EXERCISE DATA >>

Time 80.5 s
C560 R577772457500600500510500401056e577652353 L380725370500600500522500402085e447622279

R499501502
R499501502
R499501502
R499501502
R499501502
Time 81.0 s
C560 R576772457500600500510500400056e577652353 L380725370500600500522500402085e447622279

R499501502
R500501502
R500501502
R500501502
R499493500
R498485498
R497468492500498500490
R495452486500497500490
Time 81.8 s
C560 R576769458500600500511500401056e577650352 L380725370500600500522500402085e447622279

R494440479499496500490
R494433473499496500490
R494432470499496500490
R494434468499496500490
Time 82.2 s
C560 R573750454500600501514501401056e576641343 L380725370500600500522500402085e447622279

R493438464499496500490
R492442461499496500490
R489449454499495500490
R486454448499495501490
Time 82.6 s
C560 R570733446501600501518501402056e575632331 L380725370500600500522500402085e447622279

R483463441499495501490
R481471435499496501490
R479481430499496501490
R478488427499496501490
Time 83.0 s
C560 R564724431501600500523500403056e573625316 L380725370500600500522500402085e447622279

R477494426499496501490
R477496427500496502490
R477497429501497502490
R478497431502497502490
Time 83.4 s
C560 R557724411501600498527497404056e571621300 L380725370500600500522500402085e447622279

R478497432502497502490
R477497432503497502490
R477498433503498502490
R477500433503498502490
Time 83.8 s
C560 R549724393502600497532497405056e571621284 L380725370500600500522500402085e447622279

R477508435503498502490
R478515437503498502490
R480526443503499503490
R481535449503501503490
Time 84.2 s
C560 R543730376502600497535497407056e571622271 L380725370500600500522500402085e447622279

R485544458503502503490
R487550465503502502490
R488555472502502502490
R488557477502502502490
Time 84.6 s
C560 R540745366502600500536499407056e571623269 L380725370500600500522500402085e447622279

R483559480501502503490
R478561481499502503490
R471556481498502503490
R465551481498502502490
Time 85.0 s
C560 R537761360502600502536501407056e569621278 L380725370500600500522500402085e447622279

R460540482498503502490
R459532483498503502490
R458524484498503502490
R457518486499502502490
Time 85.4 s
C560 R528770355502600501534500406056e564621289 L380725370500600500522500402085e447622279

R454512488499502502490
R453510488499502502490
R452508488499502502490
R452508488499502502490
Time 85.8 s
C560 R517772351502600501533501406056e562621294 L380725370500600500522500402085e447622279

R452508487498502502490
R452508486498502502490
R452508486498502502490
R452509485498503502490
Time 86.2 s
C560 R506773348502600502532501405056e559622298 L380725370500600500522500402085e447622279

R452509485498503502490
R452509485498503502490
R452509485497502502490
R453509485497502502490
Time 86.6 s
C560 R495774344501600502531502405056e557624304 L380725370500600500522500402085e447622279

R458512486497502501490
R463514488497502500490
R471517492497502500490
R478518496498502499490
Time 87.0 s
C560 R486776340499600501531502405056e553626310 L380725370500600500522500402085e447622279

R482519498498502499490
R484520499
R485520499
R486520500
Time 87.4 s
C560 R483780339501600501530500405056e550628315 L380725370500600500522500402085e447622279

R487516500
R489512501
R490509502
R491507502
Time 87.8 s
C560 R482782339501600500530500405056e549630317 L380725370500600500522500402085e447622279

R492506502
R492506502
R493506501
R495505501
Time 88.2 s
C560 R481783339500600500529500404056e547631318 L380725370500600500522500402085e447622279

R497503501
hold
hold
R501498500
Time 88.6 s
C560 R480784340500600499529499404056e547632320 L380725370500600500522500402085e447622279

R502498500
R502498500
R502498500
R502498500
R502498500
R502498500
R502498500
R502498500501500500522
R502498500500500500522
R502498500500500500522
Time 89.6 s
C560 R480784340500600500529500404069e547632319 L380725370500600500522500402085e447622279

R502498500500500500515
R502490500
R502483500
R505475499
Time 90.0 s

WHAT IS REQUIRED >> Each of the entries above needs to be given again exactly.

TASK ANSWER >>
Time 80.5 s
C560 R577772457500600500510500401056e577652353 L380725370500600500522500402085e447622279

R499501502
R499501502
R499501502
R499501502
R499501502
Time 81.0 s
C560 R576772457500600500510500400056e577652353 L380725370500600500522500402085e447622279

R499501502
R500501502
R500501502
R500501502
R499493500
R498485498
R497468492500498500490
R495452486500497500490
Time 81.8 s
C560 R576769458500600500511500401056e577650352 L380725370500600500522500402085e447622279

R494440479499496500490
R494433473499496500490
R494432470499496500490
R494434468499496500490
Time 82.2 s
C560 R573750454500600501514501401056e576641343 L380725370500600500522500402085e447622279

R493438464499496500490
R492442461499496500490
R489449454499495500490
R486454448499495501490
Time 82.6 s
C560 R570733446501600501518501402056e575632331 L380725370500600500522500402085e447622279

R483463441499495501490
R481471435499496501490
R479481430499496501490
R478488427499496501490
Time 83.0 s
C560 R564724431501600500523500403056e573625316 L380725370500600500522500402085e447622279

R477494426499496501490
R477496427500496502490
R477497429501497502490
R478497431502497502490
Time 83.4 s
C560 R557724411501600498527497404056e571621300 L380725370500600500522500402085e447622279

R478497432502497502490
R477497432503497502490
R477498433503498502490
R477500433503498502490
Time 83.8 s
C560 R549724393502600497532497405056e571621284 L380725370500600500522500402085e447622279

R477508435503498502490
R478515437503498502490
R480526443503499503490
R481535449503501503490
Time 84.2 s
C560 R543730376502600497535497407056e571622271 L380725370500600500522500402085e447622279

R485544458503502503490
R487550465503502502490
R488555472502502502490
R488557477502502502490
Time 84.6 s
C560 R540745366502600500536499407056e571623269 L380725370500600500522500402085e447622279

R483559480501502503490
R478561481499502503490
R471556481498502503490
R465551481498502502490
Time 85.0 s
C560 R537761360502600502536501407056e569621278 L380725370500600500522500402085e447622279

R460540482498503502490
R459532483498503502490
R458524484498503502490
R457518486499502502490
Time 85.4 s
C560 R528770355502600501534500406056e564621289 L380725370500600500522500402085e447622279

R454512488499502502490
R453510488499502502490
R452508488499502502490
R452508488499502502490
Time 85.8 s
C560 R517772351502600501533501406056e562621294 L380725370500600500522500402085e447622279

R452508487498502502490
R452508486498502502490
R452508486498502502490
R452509485498503502490
Time 86.2 s
C560 R506773348502600502532501405056e559622298 L380725370500600500522500402085e447622279

R452509485498503502490
R452509485498503502490
R452509485497502502490
R453509485497502502490
Time 86.6 s
C560 R495774344501600502531502405056e557624304 L380725370500600500522500402085e447622279

R458512486497502501490
R463514488497502500490
R471517492497502500490
R478518496498502499490
Time 87.0 s
C560 R486776340499600501531502405056e553626310 L380725370500600500522500402085e447622279

R482519498498502499490
R484520499
R485520499
R486520500
Time 87.4 s
C560 R483780339501600501530500405056e550628315 L380725370500600500522500402085e447622279

R487516500
R489512501
R490509502
R491507502
Time 87.8 s
C560 R482782339501600500530500405056e549630317 L380725370500600500522500402085e447622279

R492506502
R492506502
R493506501
R495505501
Time 88.2 s
C560 R481783339500600500529500404056e547631318 L380725370500600500522500402085e447622279

R497503501
hold
hold
R501498500
Time 88.6 s
C560 R480784340500600499529499404056e547632320 L380725370500600500522500402085e447622279

R502498500
R502498500
R502498500
R502498500
R502498500
R502498500
R502498500
R502498500501500500522
R502498500500500500522
R502498500500500500522
Time 89.6 s
C560 R480784340500600500529500404069e547632319 L380725370500600500522500402085e447622279

R502498500500500500515
R502490500
R502483500
R505475499
Time 90.0 s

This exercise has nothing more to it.